Monday, November 17, 2014

Productionalization of Hadoop : Data governance


Now that Hadoop has matured, it is natural to ask how it can grow from being a POC project to actually integrate it further in the enterprise. In this post we will review what it takes to “productionalize” Hadoop and the typical tasks involved in doing this.
Implementing a new product in the enterprise usually implicates adhering to the rules your IT team has laid out, often for regulatory compliance. Outside of the specific constraints of Hadoop, a non-comprehensive list of needs goes like this:

- Provides error handling and failure recovery.
- Has logging and monitoring.
- Data security (encryption, access authorization...).
- Deployment into Production vs. UAT environment or data folder structure and deployment automation.
- Provide easy access to data for production support for investigation purposes.
- Disaster recovery (DR).
- Master Data management: policies around data frequencies, source availability
-   Concepts of Data Quality: enforcement through metadata driven rules, hierarchies/attributes.
-   Have a testing and integration procedure cycle: from unit testing to user acceptance testing.
-   Multi-tenancy, with the assumption that the product of choice is shared across projects. Attention must be given to storage and processing capacity planning.
-   Business process integration: policies around data frequencies, source availability.
-   Lifecycle management: data retention, purge schedule, storage, archival.
-   Metadata: data definition, catalog, lineage.
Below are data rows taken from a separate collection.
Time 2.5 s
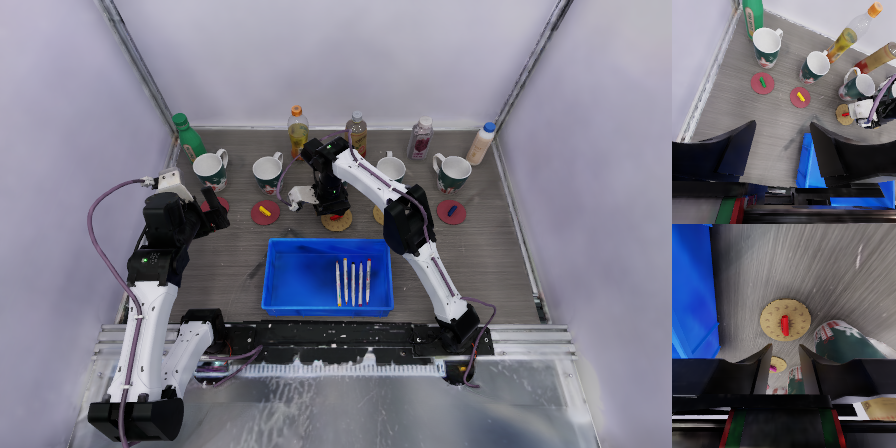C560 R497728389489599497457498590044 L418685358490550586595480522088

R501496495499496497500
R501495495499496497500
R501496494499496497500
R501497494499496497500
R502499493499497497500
Now let’s review this list in the context of Hadoop; actually a number of these items is answered by the underlying framework (regardless of the vendor). Other items will be managed by additional 3rd-party components. Some concepts are newer than others. Here is a list of these in the form of a table:

Error handling
Hadoop Core, Falcon
Logging and monitoring
Ambari, Cloudera Manager
Sentry, Kerberos, Knox, Ranger, Dataguise
Automated deployment
Ambari, Cloudera Manager
Disaster recovery
Cloudera Backup and Disaster Recovery, Falcon
Master data management
Pentaho Kettle, Talend
Data quality
Testing and integration
Apache MRUnit, PigUnit
Multi tenancy support
YARN, Hadoop schedulers
Data impact monitoring
Cloudera Navigator, Falcon, Ambari, Cloudera Manager
Infrastructure monitoring
Ganglia, Nagios, Ambari and Cloudera Manager.
Life cycle management
Falcon, Cloudera Navigator
Metadata management
HCatalog, Cloudera Navigator (search, classification), Falcon (tag search)
Tagging and search
Cloudera Navigator, Falcon

As you see, some components are common across vendors for the most part (like Security or Monitoring), and can be leveraged from the vendor’s UI offering (Cloudera Manager, Ambari). Some are offered by 3rd party vendors, like MDM and Data Quality. However a slew of these features is covered by a tool unique to the vendor (although sometimes offered as an open source product). In this post we will cover Apache Falcon as it relates to some unique aspects of productionalisation of the Hadoop cluster; unsurprisingly its concepts are somewhat also similar to what Cloudera Navigator offers.

Why Falcon?

After a POC, data has landed, scripts in Hive and Pig have been written, data has been joined between disparate systems, and is showing some aggregation in some BI tool. The pipeline of work manifests itself as a set of data flows.
However once this data pipeline needs to be put into Production, it generally needs to follow data governance requirements. This materializes generally in the form of some Oozie workflows, with in addition the need to orchestrate with other tools, like distcp or Sqoop.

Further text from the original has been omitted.